Dans le cas où le handicap d’une personne est lié à son emploi (accident du travail, maladie professionnelle), les entreprises sont dans l’obligation légale de reclasser le salarié handicapé44. Dans le cas où un handicap n’est pas dû à des raisons professionnelles, d’autres facteurs tels que la taille de l’entreprise et son implication en faveur de l’emploi des personnes handicapées peuvent inciter une entreprise à étudier l’ensemble des possibilités de reclassement d’un individu avant de conclure à son licenciement. En effet, dans de grandes entreprises, il semble relativement facile de reclasser un salarié devenu inapte à son poste au vu des nombreux types de postes différents, à condition que ceux-ci soient disponibles et cohérents avec les nouvelles aptitudes du salarié.

« Avec tous les postes qu’on a chez nous, ce serait un échec d’en arriver là. » Entreprise

19, Chef de Projet Emploi-Handicap

Mais toutes les entreprises ne se donnent pas les moyens de reclasser leurs salariés devenus handicapés lorsque l’exercice de la profession n’est pas responsable du handicap et licencient la personne concernée. Cette solution est légalement possible mais doit, normalement, être particulièrement motivée. Le licenciement d’une personne devenue handicapée n’est en effet possible qu’à la condition qu’un aménagement de poste soit impossible, ou qu’une inaptitude totale empêchant son reclassement au sein de l’entreprise ait été reconnue.

Une personne nous a rapporté avoir été licenciée après être devenue handicapée suite à une opération chirurgicale. Elle considère que ses relations avec son employeur étaient jusqu’alors très cordiales, mais ce dernier a refusé un aménagement de poste et l’a licenciée lorsqu’il a appris qu’elle percevrait une rente.

« Mon employeur parisien m’avait laissé entendre que je pourrais travailler, pas dans les mêmes conditions bien sûr, mais par ordinateur. Puis, lorsque je suis rentré chez moi en janvier 1994, il n’en a plus été question. […] Bien sûr, sur le plan financier, je n’ai rien perdu puisque j’avais une assurance individuelle contre les accidents. Alors mon patron direct m’a dit “Tu n’as pas à te plaindre, il y en a qui n’ont rien”. » PH 12

Il ne nous a malheureusement pas été possible de rencontrer cet employeur afin de connaître les raisons de ce licenciement. Une hypothèse avancée par le salarié est que son employeur ait craint qu’il soit moins productif à cause de son handicap.

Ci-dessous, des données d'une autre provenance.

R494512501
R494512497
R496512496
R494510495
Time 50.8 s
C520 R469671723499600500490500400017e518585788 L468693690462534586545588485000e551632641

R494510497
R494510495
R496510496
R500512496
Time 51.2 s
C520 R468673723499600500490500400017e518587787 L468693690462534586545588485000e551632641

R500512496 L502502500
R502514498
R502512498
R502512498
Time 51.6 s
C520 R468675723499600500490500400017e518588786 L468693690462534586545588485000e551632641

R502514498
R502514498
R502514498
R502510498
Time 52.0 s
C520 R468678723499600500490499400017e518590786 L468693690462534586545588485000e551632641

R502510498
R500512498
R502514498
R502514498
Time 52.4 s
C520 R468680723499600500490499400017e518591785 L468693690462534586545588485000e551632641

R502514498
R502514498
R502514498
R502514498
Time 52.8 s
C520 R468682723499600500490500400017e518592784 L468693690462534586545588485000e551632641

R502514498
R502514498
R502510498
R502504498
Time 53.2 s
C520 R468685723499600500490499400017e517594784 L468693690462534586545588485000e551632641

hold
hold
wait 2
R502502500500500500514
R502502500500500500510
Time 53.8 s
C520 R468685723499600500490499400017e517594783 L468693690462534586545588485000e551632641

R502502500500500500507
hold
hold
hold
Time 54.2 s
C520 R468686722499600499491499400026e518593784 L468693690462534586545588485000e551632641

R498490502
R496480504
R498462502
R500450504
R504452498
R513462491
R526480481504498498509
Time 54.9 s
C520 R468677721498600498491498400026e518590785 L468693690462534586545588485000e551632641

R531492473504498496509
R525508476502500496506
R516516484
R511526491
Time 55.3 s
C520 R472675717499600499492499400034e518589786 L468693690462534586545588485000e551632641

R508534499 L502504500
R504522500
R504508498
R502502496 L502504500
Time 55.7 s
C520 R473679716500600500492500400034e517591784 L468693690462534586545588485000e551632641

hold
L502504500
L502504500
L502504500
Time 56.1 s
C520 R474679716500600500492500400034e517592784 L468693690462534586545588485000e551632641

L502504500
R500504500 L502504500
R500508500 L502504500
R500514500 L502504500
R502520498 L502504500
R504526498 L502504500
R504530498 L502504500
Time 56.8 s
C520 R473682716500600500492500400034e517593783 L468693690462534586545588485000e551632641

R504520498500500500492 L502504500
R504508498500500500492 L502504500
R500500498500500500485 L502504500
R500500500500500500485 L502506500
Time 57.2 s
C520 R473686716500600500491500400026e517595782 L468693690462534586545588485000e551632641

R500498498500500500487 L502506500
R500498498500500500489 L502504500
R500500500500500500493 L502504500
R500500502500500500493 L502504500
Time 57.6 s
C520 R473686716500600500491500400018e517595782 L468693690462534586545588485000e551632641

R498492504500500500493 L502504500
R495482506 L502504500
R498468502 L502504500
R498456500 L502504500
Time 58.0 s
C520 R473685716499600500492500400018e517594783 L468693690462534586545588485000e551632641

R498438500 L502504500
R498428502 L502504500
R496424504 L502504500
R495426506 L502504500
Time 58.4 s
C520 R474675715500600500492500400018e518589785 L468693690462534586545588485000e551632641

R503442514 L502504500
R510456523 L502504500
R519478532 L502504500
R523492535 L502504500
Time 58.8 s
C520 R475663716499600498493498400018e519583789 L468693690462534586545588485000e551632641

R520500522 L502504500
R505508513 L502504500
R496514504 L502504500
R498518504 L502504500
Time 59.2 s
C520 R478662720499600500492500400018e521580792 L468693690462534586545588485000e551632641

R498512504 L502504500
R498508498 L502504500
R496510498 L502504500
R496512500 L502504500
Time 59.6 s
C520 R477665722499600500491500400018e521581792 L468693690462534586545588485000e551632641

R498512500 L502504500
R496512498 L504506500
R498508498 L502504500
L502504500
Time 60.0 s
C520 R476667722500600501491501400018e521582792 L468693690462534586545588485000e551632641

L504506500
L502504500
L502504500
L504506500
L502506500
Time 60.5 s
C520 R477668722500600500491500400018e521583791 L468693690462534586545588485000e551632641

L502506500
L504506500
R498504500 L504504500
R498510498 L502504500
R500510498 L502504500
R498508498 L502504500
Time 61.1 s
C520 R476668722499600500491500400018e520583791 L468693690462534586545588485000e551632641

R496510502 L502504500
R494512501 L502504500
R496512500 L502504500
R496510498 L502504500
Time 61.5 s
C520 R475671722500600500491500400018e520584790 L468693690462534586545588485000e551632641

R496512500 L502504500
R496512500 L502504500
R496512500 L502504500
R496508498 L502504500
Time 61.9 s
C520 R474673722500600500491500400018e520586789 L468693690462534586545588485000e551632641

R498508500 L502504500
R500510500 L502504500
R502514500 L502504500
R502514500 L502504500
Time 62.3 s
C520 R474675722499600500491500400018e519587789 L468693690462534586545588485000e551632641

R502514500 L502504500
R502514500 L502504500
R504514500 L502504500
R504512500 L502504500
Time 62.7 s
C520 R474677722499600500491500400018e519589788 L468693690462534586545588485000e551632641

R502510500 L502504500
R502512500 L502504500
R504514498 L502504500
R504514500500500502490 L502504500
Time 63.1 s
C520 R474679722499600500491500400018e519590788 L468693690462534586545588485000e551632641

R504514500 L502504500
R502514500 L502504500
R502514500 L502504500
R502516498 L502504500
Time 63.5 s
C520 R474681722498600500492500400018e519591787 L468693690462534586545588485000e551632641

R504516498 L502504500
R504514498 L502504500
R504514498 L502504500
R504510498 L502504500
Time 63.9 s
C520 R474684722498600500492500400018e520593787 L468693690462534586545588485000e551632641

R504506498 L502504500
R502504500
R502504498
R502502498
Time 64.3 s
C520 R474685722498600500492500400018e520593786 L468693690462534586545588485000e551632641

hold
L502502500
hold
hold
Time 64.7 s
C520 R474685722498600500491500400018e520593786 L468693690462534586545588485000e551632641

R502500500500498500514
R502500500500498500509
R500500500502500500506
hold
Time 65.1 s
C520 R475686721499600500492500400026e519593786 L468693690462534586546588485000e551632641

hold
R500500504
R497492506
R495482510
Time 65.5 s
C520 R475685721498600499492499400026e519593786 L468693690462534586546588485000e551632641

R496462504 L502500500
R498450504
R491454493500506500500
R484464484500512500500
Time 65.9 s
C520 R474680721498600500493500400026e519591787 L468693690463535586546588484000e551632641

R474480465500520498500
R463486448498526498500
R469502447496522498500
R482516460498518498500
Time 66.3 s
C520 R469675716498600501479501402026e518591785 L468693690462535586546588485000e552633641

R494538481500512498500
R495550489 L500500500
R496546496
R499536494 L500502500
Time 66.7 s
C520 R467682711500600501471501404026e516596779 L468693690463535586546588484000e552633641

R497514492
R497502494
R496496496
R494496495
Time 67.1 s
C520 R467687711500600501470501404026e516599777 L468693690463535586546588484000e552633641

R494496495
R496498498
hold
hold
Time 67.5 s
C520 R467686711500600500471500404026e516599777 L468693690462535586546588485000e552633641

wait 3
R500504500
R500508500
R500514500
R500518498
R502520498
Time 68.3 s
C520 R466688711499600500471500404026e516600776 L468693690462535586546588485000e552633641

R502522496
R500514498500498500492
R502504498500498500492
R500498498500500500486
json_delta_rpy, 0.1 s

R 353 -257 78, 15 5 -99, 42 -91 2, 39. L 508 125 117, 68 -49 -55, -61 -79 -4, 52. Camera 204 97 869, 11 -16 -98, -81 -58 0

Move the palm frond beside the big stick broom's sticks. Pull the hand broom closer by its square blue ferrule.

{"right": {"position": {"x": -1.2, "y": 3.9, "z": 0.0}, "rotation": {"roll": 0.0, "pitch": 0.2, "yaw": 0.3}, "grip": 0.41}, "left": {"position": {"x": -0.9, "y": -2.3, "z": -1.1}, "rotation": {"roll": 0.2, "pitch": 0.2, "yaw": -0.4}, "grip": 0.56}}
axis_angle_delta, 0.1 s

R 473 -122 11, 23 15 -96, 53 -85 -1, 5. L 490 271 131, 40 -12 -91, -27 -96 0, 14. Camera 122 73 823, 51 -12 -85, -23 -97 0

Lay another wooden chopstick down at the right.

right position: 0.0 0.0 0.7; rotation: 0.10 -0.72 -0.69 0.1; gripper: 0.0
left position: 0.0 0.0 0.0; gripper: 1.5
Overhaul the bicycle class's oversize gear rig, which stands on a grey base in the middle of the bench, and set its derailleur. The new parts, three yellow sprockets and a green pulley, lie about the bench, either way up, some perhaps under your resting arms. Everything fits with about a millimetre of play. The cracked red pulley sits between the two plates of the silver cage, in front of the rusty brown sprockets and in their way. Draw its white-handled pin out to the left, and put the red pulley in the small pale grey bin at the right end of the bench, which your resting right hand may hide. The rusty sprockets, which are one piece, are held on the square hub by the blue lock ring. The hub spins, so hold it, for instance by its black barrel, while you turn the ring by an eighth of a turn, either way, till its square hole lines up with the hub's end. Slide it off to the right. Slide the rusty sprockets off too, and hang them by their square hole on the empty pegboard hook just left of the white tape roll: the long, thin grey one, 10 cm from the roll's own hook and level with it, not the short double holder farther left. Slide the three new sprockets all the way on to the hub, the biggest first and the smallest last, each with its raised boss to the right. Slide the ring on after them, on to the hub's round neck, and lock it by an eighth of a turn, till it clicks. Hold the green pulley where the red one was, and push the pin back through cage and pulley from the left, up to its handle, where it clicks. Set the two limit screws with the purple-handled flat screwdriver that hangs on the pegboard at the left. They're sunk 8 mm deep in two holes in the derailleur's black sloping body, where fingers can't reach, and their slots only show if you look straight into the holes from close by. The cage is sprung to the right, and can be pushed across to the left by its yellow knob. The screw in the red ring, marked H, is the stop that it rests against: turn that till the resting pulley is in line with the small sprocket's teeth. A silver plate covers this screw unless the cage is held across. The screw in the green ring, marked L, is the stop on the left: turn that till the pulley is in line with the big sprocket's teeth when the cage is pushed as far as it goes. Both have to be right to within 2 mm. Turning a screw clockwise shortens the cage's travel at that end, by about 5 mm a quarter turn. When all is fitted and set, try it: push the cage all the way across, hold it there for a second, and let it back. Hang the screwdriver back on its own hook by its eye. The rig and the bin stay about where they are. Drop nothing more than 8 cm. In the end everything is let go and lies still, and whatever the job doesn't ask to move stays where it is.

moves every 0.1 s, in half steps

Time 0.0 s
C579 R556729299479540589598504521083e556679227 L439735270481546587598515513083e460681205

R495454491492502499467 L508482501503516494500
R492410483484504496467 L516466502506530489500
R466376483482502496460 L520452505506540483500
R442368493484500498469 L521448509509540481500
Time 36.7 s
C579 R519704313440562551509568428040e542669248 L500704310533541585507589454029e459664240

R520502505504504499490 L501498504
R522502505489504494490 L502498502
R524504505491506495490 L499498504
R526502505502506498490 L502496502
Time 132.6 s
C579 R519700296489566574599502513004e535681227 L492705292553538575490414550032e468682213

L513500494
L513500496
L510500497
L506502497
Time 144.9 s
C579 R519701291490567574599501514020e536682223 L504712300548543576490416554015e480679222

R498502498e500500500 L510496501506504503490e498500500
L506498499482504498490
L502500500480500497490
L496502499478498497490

Lorsqu’un reclassement est rendu impossible, notamment en raison d’une absence de poste compatible avec le handicap de la personne, plus du quart des grandes entreprises rencontrées accompagnent leurs salariés dans leur recherche professionnelle ou les orientent vers les structures compétentes telles que les Cap Emploi.

« Quelqu’un effectivement qui serait non reclassable ou dans l’incapacité même tant médicale ou au niveau des compétences, ne pourrait donc pas être maintenue dans l’emploi, bien sur notre rôle au niveau de la mission handicap, c’est d’accompagner vers les organismes extérieurs qui vont prendre le relais à l’issue de la sortie du salarié de l’entreprise. Donc on veille bien à tous ces mouvements là. On a un rôle de conseils. »

Toutes les entreprises rencontrées ne considèrent pas l’emploi direct comme la solution la plus aisée à mettre en œuvre pour répondre à l’obligation d’emploi des travailleurs handicapés.

Afin de limiter le montant de la contribution volontaire, les entreprises développent donc les autres modalités de réponse à l’obligation d’emploi, notamment le recours à la sous-traitance.